SuffolkLITLab / form-explorer

A set of tools for exploring the connections between blank and historic court forms.
https://suffolklitlab.org/form-explorer/
2 stars 0 forks source link

Incorporate context around these name parts #4

Open colarusso opened 2 years ago

colarusso commented 2 years ago

Take a look at https://github.com/SuffolkLITLab/docassemble-ALWeaver/blob/2f0e9dd4d02a981e9a925176fc206fd29c0e7309/docassemble/ALWeaver/interview_generator.py#L1185 and https://github.com/SuffolkLITLab/docassemble-ALWeaver/blob/2f0e9dd4d02a981e9a925176fc206fd29c0e7309/docassemble/ALWeaver/generator_constants.py#L146 to see the rules for deciding if a variable represents a person's name. a few of the variables your normalizer caught have Name in them already, which probably means they should be turned into people variables that the Weaver can recognize.

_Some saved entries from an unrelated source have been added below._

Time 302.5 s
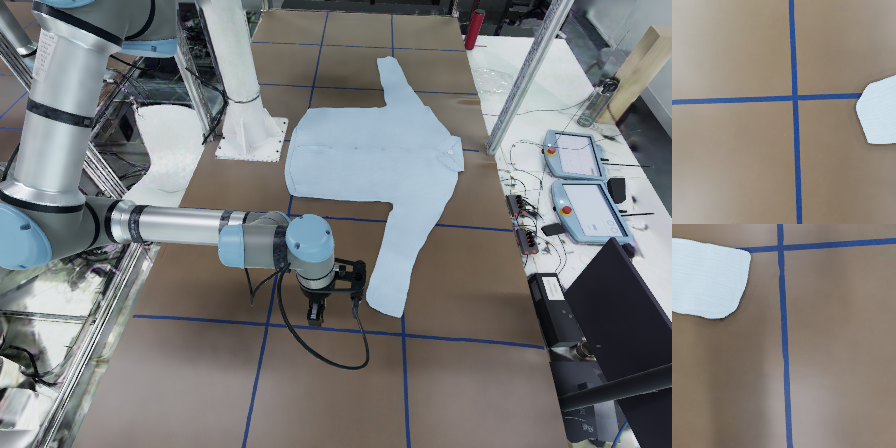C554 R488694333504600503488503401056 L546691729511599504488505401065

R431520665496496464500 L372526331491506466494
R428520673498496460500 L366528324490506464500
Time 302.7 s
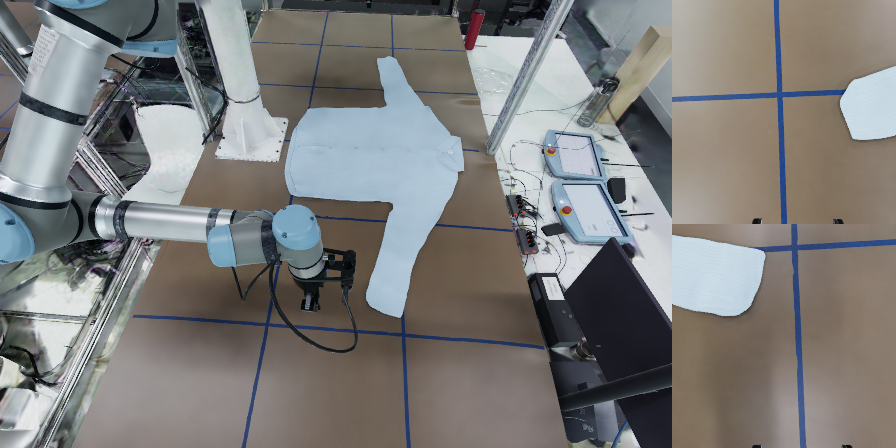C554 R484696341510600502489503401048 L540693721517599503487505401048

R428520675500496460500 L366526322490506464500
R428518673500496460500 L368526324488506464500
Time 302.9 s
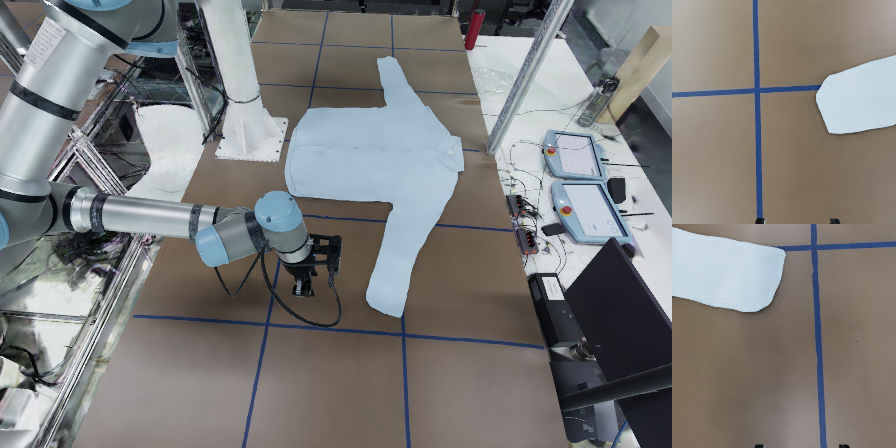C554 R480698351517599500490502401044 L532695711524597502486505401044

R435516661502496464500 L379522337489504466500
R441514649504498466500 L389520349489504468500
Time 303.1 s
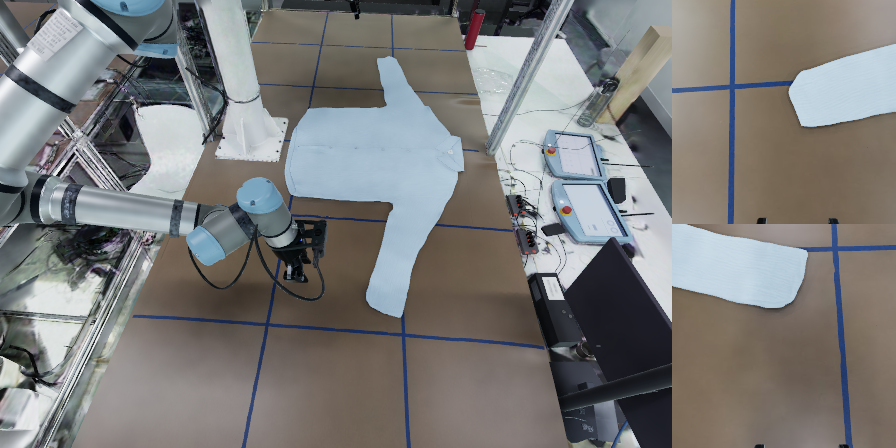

As it is it looks like the normalizer is dropping Name from the normalized field label because it thinks it has lower semantic value.

colarusso commented 2 years ago

Considerations: I'm thinking maybe the regex should only be for very clear cases (e.g., Name = user1_name) and that ambiguous fields should be handled by the ML classifier which should catch them before the rough normalize knocks out things like "name." My worry is that just searching for fields with Name and making them a person will be overly broad and have a hard time determining whose name something should be. The ML clf should be better if it has sufficient training data. I'm going to let this sit for a while and get a better feel for what the right balance is.